こんなに素敵なお祭りに出会える幸福。そして、きちんとやってくる『言葉』。私は、全てが腑に落ちました。

落語に笑い、落語に心惹かれ、落語が好きで、落語が人生の傍にある人達。その素晴らしさは計り知れません。こんなに素敵な輝きを、私は他に知りません。

今よりももっと、落語が好きになって、寄席が好きになって、日本の演芸が大好きになる。それが、謝楽祭というお祭りにはあります。

今年は、たい平師匠が実行委員長となり、『心をこめてヨイショ!』をテーマに、大勢の芸人さんが、訪れた観客に、心のこもったヨイショを送りました。

では、そんなヨイショを受けた私を含む多くのお客様は何を思うのでしょう。

これは私の一例ですが、きっと、自分を諦めないことだと思うのです。

自分にある才能や可能性や、ありとあらゆる未来に向かって進む自分を、諦めず、見捨てないことが、大切なのではないでしょうか。
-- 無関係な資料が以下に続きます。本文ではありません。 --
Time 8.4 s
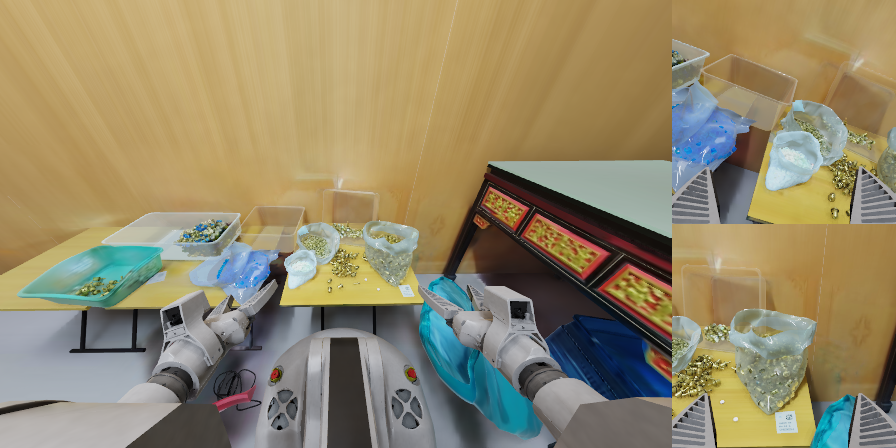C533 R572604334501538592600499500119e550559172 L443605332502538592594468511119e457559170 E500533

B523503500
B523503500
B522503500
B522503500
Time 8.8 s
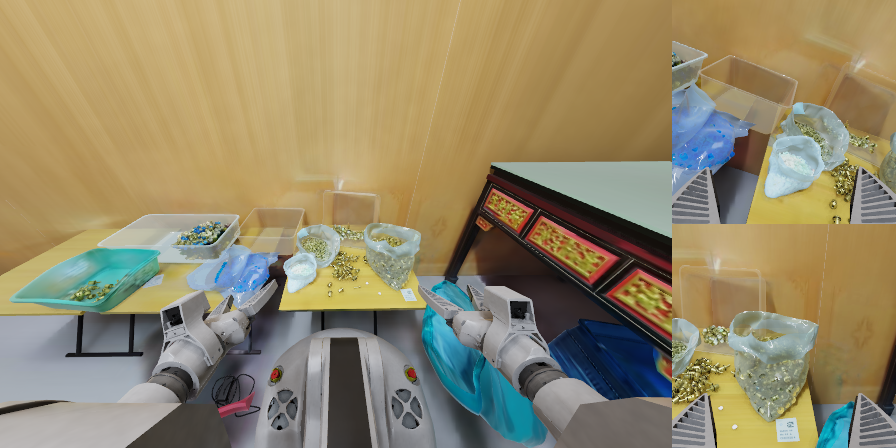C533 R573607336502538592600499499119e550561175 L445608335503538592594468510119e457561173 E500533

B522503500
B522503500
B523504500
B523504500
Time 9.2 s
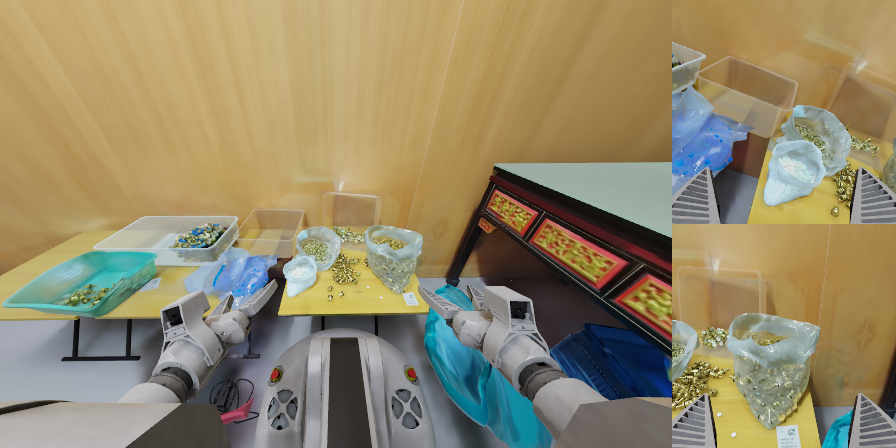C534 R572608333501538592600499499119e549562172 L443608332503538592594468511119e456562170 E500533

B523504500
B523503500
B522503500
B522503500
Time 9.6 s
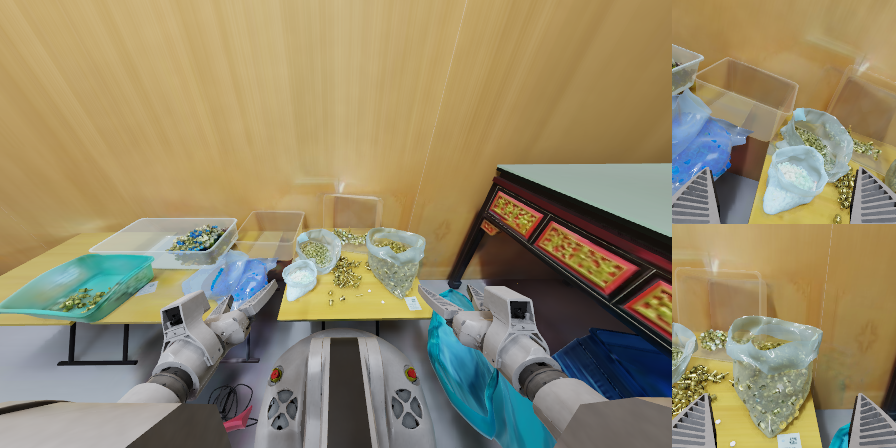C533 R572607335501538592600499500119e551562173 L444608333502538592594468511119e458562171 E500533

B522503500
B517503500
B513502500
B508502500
笑顔で迎えてくれる芸人さんの姿。一所懸命に楽しませようとしてくれる芸人さんの姿。何時間もサインに応じる姿、汗をかきながら美味しい食べ物を作る姿。

全てが、お客様の心の奥底を持ち上げているような、ヨイショしているような、そんな心意気があって、その心意気によって、持ち上がった自分の心に、自分でもびっくりするくらい、喜んでいる自分がいることを私は認めました。

自分の可能性を潰しちゃ駄目だ。

自分を見捨てちゃ駄目だ。

自分の素晴らしさに気づいて。

謝楽祭には、そんな流れを私は感じました。

決してスピリチュアルな話ではありません。

自分の感情を左右するのも、

自分の可能性を潰すのも、

全ては自分次第なのだけれど、

自分という存在の偉大さを、

気づかせてくれるのは、

笑いという大きな力で、楽しませてくれる、芸人がいるからではないでしょうか。

自分一人じゃどうしようもできない、辛い状況にあるとき、寄席に行くと本当に心を救われる経験が私にはあります。あなたにもありませんか。
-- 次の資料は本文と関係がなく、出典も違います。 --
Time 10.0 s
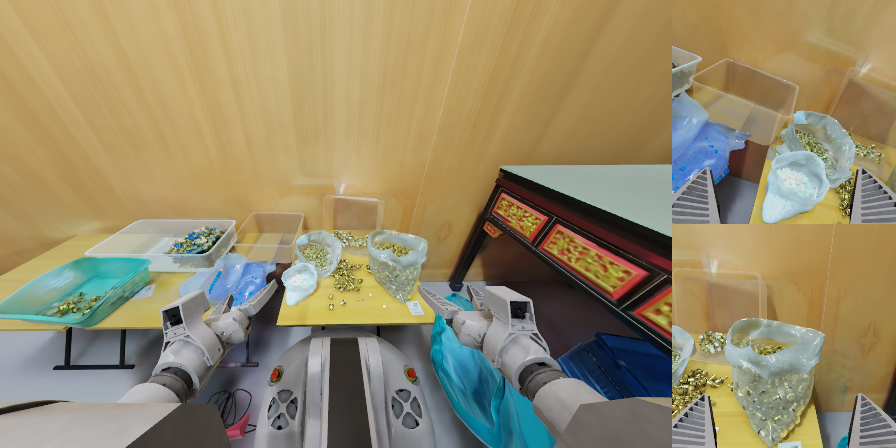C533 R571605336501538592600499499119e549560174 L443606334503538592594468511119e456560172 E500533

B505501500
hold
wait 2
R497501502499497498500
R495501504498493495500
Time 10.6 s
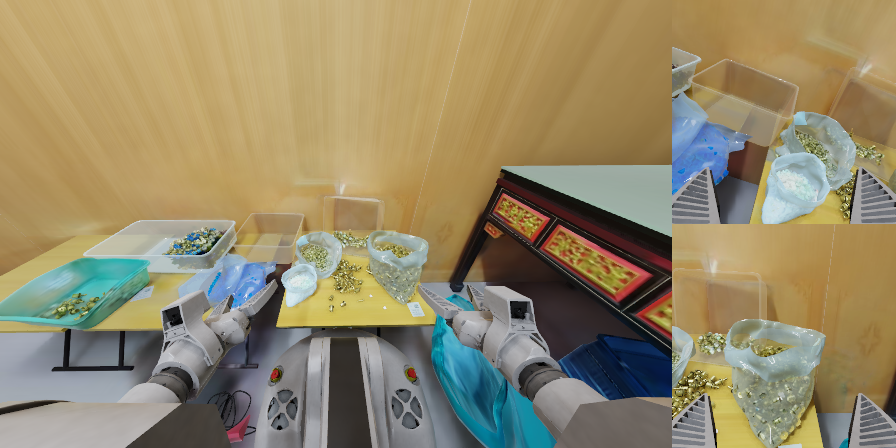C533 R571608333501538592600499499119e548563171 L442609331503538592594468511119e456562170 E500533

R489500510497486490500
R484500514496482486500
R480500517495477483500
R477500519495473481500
寄席の素晴らしさは、そんな静かで温かい日々が毎日続いていることにあると思うのです。そして、その芸に触れて、自分ではどうしようも出来なかった自分を笑い飛ばして、認めて、抱きしめて、肯定してあげるような芸を見せてくれるのが、芸人なのではないでしょうか。

今日は、そんな芸人とお客様が、垣根を越えて交流し、共に笑顔で笑い合い、認め合った一日なのではないでしょうか。

私は、そんな風に思ったのです。

そして私はこれからも、『人生のような落語』を聴き、『落語のような人生』を歩むのかも知れません。と言っても、私は与太郎にはなるべくならないように気を付けておりますが(笑)
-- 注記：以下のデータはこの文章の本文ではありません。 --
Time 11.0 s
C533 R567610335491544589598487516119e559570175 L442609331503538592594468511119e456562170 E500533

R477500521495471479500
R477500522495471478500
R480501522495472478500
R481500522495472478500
でも、いいんです。与太郎になっても。きちんと、正しく、自分を認めようと思うのです。そりゃ、働いていれば心が擦り切れる日もあるけれども、『毎日を笑って過ごす』ということを、私は絶対に諦めません。

事実、私は落語に出会って、毎日、頬骨が筋肉痛になるくらいに笑って過ごしているのです。ちょっとや、そっとじゃ、凹みません。形状記憶合金です。

さて、最後に、あなたはどんなことを、ヨイショの先に思いましたか。出来ることなら、あなたの言葉で纏めて見て欲しいです。

そして、機会があったら、私に聞かせてはくれませんか。

きっとあなたとなら、もっと楽しい落語が聴けそうだと私は思うのです。

たくさんの落語好きが集まった落語会って、それはそれは楽しいのです。

今日は、そんな落語会と同じ雰囲気のお祭りだったのです。

ここまで読んでくれてありがとうございます。

本当に楽しかったですね。

それでは、素敵な演芸との出会いを祈りながら。

また、どこかの寄席でお会いしましょう。